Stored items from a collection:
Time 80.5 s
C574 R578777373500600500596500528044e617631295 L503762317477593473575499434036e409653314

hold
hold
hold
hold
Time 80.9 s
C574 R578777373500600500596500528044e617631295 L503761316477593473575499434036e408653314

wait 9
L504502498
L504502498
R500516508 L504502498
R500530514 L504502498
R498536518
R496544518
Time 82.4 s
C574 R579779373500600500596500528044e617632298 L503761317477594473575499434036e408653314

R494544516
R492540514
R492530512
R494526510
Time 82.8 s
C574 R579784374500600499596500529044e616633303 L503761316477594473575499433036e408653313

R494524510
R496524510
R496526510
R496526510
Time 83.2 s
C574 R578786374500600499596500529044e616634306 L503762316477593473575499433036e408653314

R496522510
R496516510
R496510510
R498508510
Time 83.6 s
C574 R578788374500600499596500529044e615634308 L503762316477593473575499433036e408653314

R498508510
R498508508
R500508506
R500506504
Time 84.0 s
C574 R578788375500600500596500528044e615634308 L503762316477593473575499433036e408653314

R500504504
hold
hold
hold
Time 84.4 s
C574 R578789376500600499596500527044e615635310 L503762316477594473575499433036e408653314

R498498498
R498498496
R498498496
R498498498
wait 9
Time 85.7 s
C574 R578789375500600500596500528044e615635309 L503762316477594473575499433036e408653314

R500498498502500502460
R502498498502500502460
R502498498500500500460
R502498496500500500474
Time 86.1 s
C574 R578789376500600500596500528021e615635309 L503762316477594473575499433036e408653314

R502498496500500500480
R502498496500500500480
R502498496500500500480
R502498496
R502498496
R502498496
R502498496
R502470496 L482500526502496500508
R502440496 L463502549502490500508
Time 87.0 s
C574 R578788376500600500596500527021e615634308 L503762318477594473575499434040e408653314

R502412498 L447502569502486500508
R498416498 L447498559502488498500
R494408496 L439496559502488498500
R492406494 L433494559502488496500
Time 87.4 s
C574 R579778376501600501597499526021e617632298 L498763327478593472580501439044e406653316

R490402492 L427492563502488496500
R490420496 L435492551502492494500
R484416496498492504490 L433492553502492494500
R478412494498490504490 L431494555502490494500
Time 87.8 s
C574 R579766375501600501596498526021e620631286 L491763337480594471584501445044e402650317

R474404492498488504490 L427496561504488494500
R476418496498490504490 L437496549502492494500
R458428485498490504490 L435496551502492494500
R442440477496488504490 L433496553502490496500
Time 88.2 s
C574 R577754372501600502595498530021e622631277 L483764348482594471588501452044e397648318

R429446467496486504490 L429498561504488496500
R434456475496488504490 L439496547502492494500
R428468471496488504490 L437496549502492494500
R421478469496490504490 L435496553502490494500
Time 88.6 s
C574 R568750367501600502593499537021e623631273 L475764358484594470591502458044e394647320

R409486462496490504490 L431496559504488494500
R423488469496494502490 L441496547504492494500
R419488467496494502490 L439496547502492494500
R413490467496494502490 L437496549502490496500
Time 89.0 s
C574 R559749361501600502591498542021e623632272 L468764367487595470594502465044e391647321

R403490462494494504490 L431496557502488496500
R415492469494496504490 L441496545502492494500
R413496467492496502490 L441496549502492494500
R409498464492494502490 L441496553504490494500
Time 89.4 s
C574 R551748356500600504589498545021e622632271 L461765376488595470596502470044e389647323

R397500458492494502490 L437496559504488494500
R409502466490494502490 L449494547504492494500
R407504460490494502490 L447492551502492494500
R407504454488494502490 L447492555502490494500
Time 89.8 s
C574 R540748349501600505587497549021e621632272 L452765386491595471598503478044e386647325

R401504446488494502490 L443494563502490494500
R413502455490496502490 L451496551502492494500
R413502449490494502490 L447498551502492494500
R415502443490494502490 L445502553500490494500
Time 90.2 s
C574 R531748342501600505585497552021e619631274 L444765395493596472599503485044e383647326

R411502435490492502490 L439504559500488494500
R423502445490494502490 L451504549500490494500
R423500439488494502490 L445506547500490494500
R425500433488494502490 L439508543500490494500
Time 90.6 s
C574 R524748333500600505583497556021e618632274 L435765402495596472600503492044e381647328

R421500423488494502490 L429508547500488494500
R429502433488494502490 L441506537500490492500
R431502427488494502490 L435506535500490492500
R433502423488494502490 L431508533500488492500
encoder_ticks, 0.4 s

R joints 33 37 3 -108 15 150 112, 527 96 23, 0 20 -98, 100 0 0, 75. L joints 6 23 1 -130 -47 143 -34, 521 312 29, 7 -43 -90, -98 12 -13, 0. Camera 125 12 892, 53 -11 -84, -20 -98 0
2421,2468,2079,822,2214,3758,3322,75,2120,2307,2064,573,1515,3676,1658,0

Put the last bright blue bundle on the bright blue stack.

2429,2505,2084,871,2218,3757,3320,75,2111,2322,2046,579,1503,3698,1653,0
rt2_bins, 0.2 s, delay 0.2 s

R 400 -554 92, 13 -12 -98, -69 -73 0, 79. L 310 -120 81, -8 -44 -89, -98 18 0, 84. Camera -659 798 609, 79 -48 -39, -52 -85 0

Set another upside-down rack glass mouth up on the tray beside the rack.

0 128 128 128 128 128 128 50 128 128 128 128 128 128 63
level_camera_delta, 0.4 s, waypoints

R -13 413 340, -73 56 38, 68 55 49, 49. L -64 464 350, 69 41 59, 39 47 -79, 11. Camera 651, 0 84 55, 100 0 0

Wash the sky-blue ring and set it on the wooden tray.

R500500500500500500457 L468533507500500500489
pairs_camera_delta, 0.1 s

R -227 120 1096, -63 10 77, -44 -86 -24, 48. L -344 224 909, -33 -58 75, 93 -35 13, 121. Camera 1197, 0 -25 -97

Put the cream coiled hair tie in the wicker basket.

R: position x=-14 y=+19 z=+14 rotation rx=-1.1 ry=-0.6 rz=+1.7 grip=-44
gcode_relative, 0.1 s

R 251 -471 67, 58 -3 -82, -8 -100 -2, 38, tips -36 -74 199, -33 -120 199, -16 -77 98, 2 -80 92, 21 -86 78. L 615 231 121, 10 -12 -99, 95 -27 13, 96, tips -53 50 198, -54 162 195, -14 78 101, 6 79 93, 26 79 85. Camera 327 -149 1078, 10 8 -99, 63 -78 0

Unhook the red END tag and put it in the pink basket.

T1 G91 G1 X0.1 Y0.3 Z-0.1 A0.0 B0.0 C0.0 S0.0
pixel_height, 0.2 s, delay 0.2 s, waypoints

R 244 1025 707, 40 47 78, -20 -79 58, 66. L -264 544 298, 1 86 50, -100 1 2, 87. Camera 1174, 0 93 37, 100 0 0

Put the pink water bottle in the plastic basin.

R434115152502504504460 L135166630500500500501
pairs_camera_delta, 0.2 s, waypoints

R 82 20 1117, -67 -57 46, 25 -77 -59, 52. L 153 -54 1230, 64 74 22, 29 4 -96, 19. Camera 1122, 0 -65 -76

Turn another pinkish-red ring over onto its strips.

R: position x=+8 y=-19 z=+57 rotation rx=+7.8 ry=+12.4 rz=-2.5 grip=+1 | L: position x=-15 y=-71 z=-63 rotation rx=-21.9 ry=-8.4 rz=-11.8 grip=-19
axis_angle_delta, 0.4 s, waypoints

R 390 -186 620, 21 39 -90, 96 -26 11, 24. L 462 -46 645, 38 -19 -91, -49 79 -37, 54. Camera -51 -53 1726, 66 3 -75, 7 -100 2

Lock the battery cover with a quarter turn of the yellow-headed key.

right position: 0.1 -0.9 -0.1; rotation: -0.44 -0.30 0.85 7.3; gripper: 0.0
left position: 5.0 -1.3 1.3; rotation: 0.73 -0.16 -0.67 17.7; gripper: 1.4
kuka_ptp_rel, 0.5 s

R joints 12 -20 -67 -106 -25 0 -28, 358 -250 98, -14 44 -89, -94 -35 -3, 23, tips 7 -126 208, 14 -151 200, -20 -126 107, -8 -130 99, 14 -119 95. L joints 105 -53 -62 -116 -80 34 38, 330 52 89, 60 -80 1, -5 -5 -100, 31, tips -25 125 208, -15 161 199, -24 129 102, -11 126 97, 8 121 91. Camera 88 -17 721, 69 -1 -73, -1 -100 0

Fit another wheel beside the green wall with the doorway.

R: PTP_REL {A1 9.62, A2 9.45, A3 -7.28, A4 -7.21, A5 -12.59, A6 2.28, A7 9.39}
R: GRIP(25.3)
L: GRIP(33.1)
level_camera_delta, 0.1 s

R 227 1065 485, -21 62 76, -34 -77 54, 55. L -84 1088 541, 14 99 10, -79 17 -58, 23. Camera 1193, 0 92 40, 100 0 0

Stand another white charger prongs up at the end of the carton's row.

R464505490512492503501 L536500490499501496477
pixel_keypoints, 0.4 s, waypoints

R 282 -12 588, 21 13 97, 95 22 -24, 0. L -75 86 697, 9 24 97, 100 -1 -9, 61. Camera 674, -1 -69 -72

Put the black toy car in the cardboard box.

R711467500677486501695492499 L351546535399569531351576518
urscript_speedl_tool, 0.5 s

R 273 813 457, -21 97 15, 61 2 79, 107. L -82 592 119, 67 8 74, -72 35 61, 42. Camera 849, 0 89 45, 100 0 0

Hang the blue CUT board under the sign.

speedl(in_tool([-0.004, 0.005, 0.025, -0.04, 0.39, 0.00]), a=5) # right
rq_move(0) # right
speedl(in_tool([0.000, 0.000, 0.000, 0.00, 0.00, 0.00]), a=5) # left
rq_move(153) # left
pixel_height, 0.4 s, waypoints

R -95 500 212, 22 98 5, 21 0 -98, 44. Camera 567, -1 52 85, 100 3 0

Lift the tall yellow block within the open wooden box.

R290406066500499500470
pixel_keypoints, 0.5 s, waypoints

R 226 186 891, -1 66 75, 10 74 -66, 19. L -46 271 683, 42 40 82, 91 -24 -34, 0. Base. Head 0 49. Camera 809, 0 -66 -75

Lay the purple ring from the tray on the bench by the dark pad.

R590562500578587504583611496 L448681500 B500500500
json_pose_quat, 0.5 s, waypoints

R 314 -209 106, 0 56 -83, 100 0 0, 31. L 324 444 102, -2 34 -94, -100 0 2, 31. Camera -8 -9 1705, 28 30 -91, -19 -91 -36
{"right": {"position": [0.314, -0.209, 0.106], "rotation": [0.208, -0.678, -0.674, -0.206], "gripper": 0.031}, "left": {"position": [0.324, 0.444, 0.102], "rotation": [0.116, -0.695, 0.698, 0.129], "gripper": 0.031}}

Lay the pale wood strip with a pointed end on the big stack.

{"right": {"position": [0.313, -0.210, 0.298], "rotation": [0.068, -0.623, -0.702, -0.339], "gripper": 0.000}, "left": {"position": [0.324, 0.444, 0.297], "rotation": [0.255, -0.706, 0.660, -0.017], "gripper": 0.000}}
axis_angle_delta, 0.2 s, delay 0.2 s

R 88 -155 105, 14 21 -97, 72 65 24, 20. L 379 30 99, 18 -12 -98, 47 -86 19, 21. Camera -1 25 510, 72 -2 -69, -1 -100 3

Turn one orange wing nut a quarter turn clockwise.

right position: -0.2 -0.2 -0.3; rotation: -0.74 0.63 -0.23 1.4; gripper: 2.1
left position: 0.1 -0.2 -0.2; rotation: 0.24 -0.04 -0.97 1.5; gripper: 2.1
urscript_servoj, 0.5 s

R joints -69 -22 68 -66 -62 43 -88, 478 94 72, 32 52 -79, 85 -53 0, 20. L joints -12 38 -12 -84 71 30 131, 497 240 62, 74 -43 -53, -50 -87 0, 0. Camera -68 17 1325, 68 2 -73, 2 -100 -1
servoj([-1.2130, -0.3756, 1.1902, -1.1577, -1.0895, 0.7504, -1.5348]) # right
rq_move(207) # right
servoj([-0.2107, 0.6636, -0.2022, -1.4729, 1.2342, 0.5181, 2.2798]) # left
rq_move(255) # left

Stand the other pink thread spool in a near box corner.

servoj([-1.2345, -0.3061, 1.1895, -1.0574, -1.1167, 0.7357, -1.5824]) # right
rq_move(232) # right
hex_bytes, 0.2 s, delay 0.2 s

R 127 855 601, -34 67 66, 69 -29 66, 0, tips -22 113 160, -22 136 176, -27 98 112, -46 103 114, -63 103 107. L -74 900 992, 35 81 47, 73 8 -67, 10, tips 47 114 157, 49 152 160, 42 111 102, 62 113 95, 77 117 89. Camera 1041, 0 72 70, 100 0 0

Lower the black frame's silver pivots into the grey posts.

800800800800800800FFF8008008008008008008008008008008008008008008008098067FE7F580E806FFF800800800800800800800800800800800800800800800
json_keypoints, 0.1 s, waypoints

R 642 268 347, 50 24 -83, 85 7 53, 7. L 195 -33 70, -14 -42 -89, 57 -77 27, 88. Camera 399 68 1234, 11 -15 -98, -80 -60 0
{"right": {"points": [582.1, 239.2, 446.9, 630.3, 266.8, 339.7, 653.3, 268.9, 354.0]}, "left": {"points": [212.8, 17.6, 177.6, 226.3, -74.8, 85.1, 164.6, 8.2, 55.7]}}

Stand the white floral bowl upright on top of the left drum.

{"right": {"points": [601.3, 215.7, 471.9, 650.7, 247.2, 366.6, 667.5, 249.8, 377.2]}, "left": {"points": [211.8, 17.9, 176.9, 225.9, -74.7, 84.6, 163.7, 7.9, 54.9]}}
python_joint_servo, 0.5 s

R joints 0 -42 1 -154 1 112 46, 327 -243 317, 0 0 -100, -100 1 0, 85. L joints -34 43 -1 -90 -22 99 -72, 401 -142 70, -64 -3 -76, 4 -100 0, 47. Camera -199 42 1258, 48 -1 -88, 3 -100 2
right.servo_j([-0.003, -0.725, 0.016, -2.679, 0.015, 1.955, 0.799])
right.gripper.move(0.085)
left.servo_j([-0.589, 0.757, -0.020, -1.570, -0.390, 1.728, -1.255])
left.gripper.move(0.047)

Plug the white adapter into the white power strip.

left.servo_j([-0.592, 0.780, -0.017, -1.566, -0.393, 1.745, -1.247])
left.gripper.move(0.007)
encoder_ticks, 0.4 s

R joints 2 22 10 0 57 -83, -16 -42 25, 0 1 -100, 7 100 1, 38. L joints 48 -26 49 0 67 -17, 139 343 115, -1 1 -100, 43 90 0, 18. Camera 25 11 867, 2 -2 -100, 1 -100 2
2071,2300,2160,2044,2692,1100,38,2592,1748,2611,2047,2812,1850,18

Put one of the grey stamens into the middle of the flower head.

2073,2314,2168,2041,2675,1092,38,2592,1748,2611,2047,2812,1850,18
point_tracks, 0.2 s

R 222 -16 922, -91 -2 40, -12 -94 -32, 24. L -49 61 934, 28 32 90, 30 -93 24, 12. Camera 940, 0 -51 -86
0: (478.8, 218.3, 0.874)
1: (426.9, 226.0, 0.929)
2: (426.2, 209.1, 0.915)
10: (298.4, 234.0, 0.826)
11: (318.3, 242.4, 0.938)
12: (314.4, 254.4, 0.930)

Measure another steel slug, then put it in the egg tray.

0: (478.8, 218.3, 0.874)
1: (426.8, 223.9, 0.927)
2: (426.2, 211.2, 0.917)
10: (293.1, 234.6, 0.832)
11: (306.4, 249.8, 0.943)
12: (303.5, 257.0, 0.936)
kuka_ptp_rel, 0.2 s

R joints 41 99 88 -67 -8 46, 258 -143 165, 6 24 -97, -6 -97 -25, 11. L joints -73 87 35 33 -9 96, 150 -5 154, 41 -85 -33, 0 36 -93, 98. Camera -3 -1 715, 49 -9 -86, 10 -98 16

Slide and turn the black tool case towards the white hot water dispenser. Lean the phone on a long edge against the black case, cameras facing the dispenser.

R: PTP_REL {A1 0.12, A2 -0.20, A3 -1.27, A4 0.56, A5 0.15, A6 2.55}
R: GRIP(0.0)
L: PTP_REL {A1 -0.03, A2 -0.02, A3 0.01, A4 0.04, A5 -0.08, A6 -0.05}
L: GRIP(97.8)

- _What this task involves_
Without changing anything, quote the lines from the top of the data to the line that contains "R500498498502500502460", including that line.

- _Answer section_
Time 80.5 s
C574 R578777373500600500596500528044e617631295 L503762317477593473575499434036e409653314

hold
hold
hold
hold
Time 80.9 s
C574 R578777373500600500596500528044e617631295 L503761316477593473575499434036e408653314

wait 9
L504502498
L504502498
R500516508 L504502498
R500530514 L504502498
R498536518
R496544518
Time 82.4 s
C574 R579779373500600500596500528044e617632298 L503761317477594473575499434036e408653314

R494544516
R492540514
R492530512
R494526510
Time 82.8 s
C574 R579784374500600499596500529044e616633303 L503761316477594473575499433036e408653313

R494524510
R496524510
R496526510
R496526510
Time 83.2 s
C574 R578786374500600499596500529044e616634306 L503762316477593473575499433036e408653314

R496522510
R496516510
R496510510
R498508510
Time 83.6 s
C574 R578788374500600499596500529044e615634308 L503762316477593473575499433036e408653314

R498508510
R498508508
R500508506
R500506504
Time 84.0 s
C574 R578788375500600500596500528044e615634308 L503762316477593473575499433036e408653314

R500504504
hold
hold
hold
Time 84.4 s
C574 R578789376500600499596500527044e615635310 L503762316477594473575499433036e408653314

R498498498
R498498496
R498498496
R498498498
wait 9
Time 85.7 s
C574 R578789375500600500596500528044e615635309 L503762316477594473575499433036e408653314

R500498498502500502460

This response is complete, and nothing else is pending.